As she sat down at her desk a message reminder trilled loudly from her bag. Her phone must have gone off in the car on the way back, and Vicki furrowed her brow, scolding herself as she fished in her handbag for it. She always had music in the car up too loud and wondered if she unconsciously did so on purpose. Because it usually meant more commitments than she had time for, she hated the sound of her mobile going off – or CMD, as they were commonly called nowadays.

Converged Media Devices swallowed up the fragmented mobile communications, media player and handheld device market throughout the 2020s and finding someone who didn't have one was increasingly rare.

Born in 2001, Vicki didn't get her first mobile until she was nearly 12 – unusual among most kids who had them by eight or nine. Back then mobile phones were pretty rudimentary compared to even a basic model CMD.

Now they'd taken the place of the bulky desk-bound computer tower and laptop, the mobile smartphone, the midsize tablet and everything in between. You could perform all general computing, media consumption and mobile connectivity tasks on it, but that was just the beginning.

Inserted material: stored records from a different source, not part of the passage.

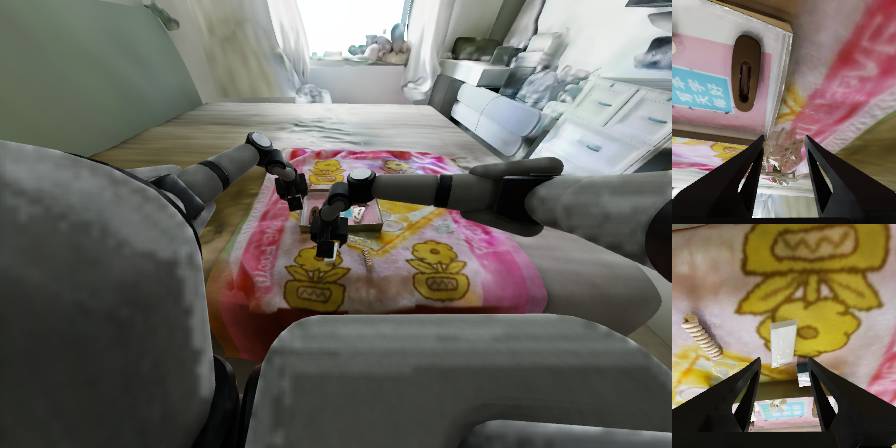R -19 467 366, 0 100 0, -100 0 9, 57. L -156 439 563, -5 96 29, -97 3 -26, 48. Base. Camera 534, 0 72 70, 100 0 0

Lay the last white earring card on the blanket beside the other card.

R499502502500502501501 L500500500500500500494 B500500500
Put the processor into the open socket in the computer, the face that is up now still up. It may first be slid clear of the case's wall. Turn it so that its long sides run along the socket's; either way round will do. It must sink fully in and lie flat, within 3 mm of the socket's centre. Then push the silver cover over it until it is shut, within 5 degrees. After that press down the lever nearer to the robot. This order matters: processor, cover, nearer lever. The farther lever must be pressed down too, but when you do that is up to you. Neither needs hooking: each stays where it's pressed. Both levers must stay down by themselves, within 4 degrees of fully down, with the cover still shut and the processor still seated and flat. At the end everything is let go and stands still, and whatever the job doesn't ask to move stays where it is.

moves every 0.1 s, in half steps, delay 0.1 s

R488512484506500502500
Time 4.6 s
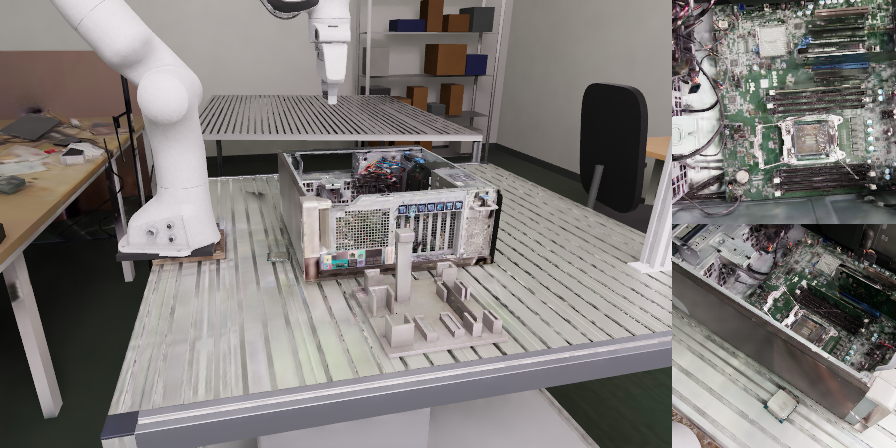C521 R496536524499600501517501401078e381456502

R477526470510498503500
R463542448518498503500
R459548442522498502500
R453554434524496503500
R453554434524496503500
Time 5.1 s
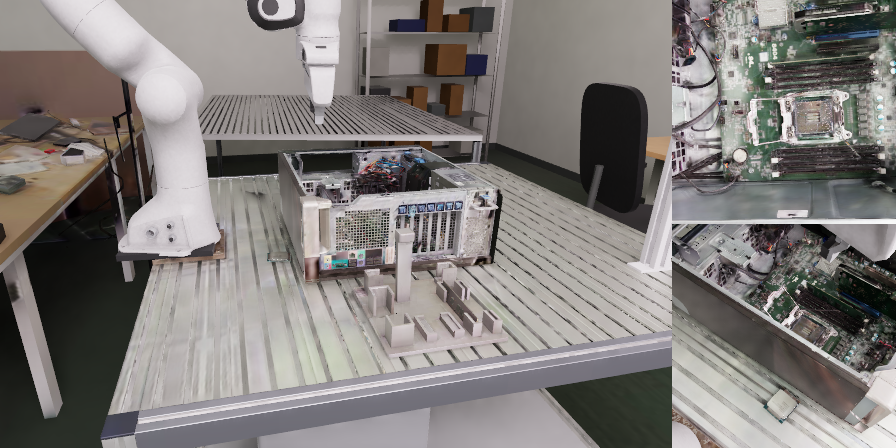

Text to speech algorithms could make your whole workflow voice or text based, converting between the two whenever you liked. Search services and heuristics had combined to come as close to human intuition as computer science had ever come, and speaking a query could spark off fact-finding missions by software agents that returned and filtered results from finding a plumber to writing a thesis.

Solar panels powered devices for long enough so you need never connect them to mains. Projector and hologram technology could replicate 3D renderings of scenes or still images captured by more powerful and sensitive cameras than had ever existed in standalone photographic equipment.

Hardware like fingerprint unlock scanners and hyperspectral cameras had morphed into bio-sensitive panels and optic sensors that sampled any number of biological markers, telling you anything from whether your salad was fresh to sequencing a gene to test how you'd likely respond to a drug compound. The same tools had long been applied to digital identity verification, which gave even basic models expansive monetary transaction abilities.

They'd also long since overtaken the capacity of the bulky disk platters of the PC era. Most data was stored in far-flung servers and the very airwaves overhead as magnetic or phonic waves, onboard disk storage virtually phased out.

Processing power inside CMDs was rudimentary, only enough to manage the data of input and display, giving them a far longer charge cycle and overall life than old smartphones had ever boasted, with the actual computation of functions distributed among far flung networks at lightning speed.

But to many people, the most important feature was that the concept of having so many different methods to contact someone like written SMS, old–style email and embedded chat clients had more or less disappeared. You simply 'messaged' someone through a generic gateway and software agents between you and them decided the best way to transmit it depending on what services or applications the recipient was using at that moment.

The same intelligent software agents that conducted searches also screened incoming communications and the unsolicited or unwanted messages that had plagued the online world's early days had become a thing of the past.

As the CMD replaced everything from the computer to the movie player and game console, the combined array rose in prominence – generic, inexpensive combinations of screen and keyboard that became your input and display for work that wasn't feasible on the small screen of a CMD.

Arrays replaced the PC on the desks and living room tables of workplaces and households the world over, cheap accessibility driving them farther than the PC ever reached. In this day and age, there were few places in society you couldn't sit down and plug your CMD into the nearest array to work if you preferred – they were as common as power outlets.

Nobody had been quite sure what to call the early everything-in-your-pocket devices, but an early product name – CMD – had stuck, like people still used the brand name 'Hoover' for any domestic vacuum cleaner.